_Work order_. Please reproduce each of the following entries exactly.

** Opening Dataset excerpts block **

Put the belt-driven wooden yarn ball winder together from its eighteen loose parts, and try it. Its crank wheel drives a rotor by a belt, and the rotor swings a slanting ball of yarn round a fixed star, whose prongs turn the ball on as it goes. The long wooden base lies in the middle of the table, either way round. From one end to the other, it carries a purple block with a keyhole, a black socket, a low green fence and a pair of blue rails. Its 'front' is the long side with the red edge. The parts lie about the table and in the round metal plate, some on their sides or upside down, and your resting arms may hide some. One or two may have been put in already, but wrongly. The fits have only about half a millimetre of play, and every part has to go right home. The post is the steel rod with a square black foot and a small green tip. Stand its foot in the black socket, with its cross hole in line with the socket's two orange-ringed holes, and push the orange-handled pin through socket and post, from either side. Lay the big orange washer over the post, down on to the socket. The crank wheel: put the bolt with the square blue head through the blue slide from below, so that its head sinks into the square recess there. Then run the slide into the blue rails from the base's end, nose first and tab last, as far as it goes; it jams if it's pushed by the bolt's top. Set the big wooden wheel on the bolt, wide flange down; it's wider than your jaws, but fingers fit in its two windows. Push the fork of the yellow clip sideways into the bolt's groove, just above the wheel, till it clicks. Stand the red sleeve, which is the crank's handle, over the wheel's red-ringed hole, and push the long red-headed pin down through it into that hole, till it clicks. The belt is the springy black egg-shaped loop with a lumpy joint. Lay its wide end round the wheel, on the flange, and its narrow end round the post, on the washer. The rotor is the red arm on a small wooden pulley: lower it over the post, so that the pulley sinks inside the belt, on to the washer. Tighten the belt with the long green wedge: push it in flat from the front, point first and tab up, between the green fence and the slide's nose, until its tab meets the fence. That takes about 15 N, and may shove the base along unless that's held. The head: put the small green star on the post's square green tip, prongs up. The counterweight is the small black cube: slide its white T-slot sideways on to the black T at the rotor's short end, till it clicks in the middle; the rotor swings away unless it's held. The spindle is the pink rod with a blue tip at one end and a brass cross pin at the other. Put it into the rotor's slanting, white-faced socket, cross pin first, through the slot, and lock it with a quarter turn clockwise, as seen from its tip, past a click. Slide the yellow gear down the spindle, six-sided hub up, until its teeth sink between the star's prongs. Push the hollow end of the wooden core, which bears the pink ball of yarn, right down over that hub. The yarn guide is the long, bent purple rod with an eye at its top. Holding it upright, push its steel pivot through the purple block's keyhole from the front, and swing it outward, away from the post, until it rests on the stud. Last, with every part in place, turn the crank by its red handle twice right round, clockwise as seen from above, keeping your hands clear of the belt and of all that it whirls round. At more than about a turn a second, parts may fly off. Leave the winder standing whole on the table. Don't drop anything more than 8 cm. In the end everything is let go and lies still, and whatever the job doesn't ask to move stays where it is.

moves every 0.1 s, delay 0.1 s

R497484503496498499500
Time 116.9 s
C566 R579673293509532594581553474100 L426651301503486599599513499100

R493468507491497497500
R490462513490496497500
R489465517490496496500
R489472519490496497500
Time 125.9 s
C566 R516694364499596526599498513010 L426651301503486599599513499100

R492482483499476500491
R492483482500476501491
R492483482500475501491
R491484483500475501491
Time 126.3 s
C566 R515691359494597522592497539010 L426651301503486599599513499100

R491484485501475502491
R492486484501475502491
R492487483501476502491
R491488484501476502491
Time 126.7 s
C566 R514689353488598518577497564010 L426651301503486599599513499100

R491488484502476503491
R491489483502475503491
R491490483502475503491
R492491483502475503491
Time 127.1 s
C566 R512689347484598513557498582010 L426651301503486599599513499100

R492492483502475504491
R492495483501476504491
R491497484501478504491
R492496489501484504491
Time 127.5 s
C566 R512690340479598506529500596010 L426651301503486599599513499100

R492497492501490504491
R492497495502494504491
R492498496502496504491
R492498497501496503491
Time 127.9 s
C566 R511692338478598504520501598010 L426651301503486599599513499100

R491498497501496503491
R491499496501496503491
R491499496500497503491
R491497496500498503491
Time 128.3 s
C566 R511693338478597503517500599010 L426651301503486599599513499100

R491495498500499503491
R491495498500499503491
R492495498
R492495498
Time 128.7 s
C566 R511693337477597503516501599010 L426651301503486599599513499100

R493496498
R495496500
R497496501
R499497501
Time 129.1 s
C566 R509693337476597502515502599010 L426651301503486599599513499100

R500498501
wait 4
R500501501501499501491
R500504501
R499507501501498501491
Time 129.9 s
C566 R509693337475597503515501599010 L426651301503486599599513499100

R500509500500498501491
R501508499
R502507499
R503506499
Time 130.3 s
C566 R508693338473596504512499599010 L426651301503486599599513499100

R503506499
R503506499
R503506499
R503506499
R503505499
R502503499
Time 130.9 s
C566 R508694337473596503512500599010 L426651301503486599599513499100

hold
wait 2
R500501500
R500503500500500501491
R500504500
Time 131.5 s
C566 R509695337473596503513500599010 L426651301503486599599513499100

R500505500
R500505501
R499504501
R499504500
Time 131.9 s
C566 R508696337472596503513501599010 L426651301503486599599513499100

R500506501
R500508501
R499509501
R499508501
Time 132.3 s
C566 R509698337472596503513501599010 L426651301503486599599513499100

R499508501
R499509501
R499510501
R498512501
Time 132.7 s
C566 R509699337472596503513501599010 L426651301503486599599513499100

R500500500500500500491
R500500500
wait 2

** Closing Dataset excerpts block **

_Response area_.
Put the belt-driven wooden yarn ball winder together from its eighteen loose parts, and try it. Its crank wheel drives a rotor by a belt, and the rotor swings a slanting ball of yarn round a fixed star, whose prongs turn the ball on as it goes. The long wooden base lies in the middle of the table, either way round. From one end to the other, it carries a purple block with a keyhole, a black socket, a low green fence and a pair of blue rails. Its 'front' is the long side with the red edge. The parts lie about the table and in the round metal plate, some on their sides or upside down, and your resting arms may hide some. One or two may have been put in already, but wrongly. The fits have only about half a millimetre of play, and every part has to go right home. The post is the steel rod with a square black foot and a small green tip. Stand its foot in the black socket, with its cross hole in line with the socket's two orange-ringed holes, and push the orange-handled pin through socket and post, from either side. Lay the big orange washer over the post, down on to the socket. The crank wheel: put the bolt with the square blue head through the blue slide from below, so that its head sinks into the square recess there. Then run the slide into the blue rails from the base's end, nose first and tab last, as far as it goes; it jams if it's pushed by the bolt's top. Set the big wooden wheel on the bolt, wide flange down; it's wider than your jaws, but fingers fit in its two windows. Push the fork of the yellow clip sideways into the bolt's groove, just above the wheel, till it clicks. Stand the red sleeve, which is the crank's handle, over the wheel's red-ringed hole, and push the long red-headed pin down through it into that hole, till it clicks. The belt is the springy black egg-shaped loop with a lumpy joint. Lay its wide end round the wheel, on the flange, and its narrow end round the post, on the washer. The rotor is the red arm on a small wooden pulley: lower it over the post, so that the pulley sinks inside the belt, on to the washer. Tighten the belt with the long green wedge: push it in flat from the front, point first and tab up, between the green fence and the slide's nose, until its tab meets the fence. That takes about 15 N, and may shove the base along unless that's held. The head: put the small green star on the post's square green tip, prongs up. The counterweight is the small black cube: slide its white T-slot sideways on to the black T at the rotor's short end, till it clicks in the middle; the rotor swings away unless it's held. The spindle is the pink rod with a blue tip at one end and a brass cross pin at the other. Put it into the rotor's slanting, white-faced socket, cross pin first, through the slot, and lock it with a quarter turn clockwise, as seen from its tip, past a click. Slide the yellow gear down the spindle, six-sided hub up, until its teeth sink between the star's prongs. Push the hollow end of the wooden core, which bears the pink ball of yarn, right down over that hub. The yarn guide is the long, bent purple rod with an eye at its top. Holding it upright, push its steel pivot through the purple block's keyhole from the front, and swing it outward, away from the post, until it rests on the stud. Last, with every part in place, turn the crank by its red handle twice right round, clockwise as seen from above, keeping your hands clear of the belt and of all that it whirls round. At more than about a turn a second, parts may fly off. Leave the winder standing whole on the table. Don't drop anything more than 8 cm. In the end everything is let go and lies still, and whatever the job doesn't ask to move stays where it is.

moves every 0.1 s, delay 0.1 s

R497484503496498499500
Time 116.9 s
C566 R579673293509532594581553474100 L426651301503486599599513499100

R493468507491497497500
R490462513490496497500
R489465517490496496500
R489472519490496497500
Time 125.9 s
C566 R516694364499596526599498513010 L426651301503486599599513499100

R492482483499476500491
R492483482500476501491
R492483482500475501491
R491484483500475501491
Time 126.3 s
C566 R515691359494597522592497539010 L426651301503486599599513499100

R491484485501475502491
R492486484501475502491
R492487483501476502491
R491488484501476502491
Time 126.7 s
C566 R514689353488598518577497564010 L426651301503486599599513499100

R491488484502476503491
R491489483502475503491
R491490483502475503491
R492491483502475503491
Time 127.1 s
C566 R512689347484598513557498582010 L426651301503486599599513499100

R492492483502475504491
R492495483501476504491
R491497484501478504491
R492496489501484504491
Time 127.5 s
C566 R512690340479598506529500596010 L426651301503486599599513499100

R492497492501490504491
R492497495502494504491
R492498496502496504491
R492498497501496503491
Time 127.9 s
C566 R511692338478598504520501598010 L426651301503486599599513499100

R491498497501496503491
R491499496501496503491
R491499496500497503491
R491497496500498503491
Time 128.3 s
C566 R511693338478597503517500599010 L426651301503486599599513499100

R491495498500499503491
R491495498500499503491
R492495498
R492495498
Time 128.7 s
C566 R511693337477597503516501599010 L426651301503486599599513499100

R493496498
R495496500
R497496501
R499497501
Time 129.1 s
C566 R509693337476597502515502599010 L426651301503486599599513499100

R500498501
wait 4
R500501501501499501491
R500504501
R499507501501498501491
Time 129.9 s
C566 R509693337475597503515501599010 L426651301503486599599513499100

R500509500500498501491
R501508499
R502507499
R503506499
Time 130.3 s
C566 R508693338473596504512499599010 L426651301503486599599513499100

R503506499
R503506499
R503506499
R503506499
R503505499
R502503499
Time 130.9 s
C566 R508694337473596503512500599010 L426651301503486599599513499100

hold
wait 2
R500501500
R500503500500500501491
R500504500
Time 131.5 s
C566 R509695337473596503513500599010 L426651301503486599599513499100

R500505500
R500505501
R499504501
R499504500
Time 131.9 s
C566 R508696337472596503513501599010 L426651301503486599599513499100

R500506501
R500508501
R499509501
R499508501
Time 132.3 s
C566 R509698337472596503513501599010 L426651301503486599599513499100

R499508501
R499509501
R499510501
R498512501
Time 132.7 s
C566 R509699337472596503513501599010 L426651301503486599599513499100

R500500500500500500491
R500500500
wait 2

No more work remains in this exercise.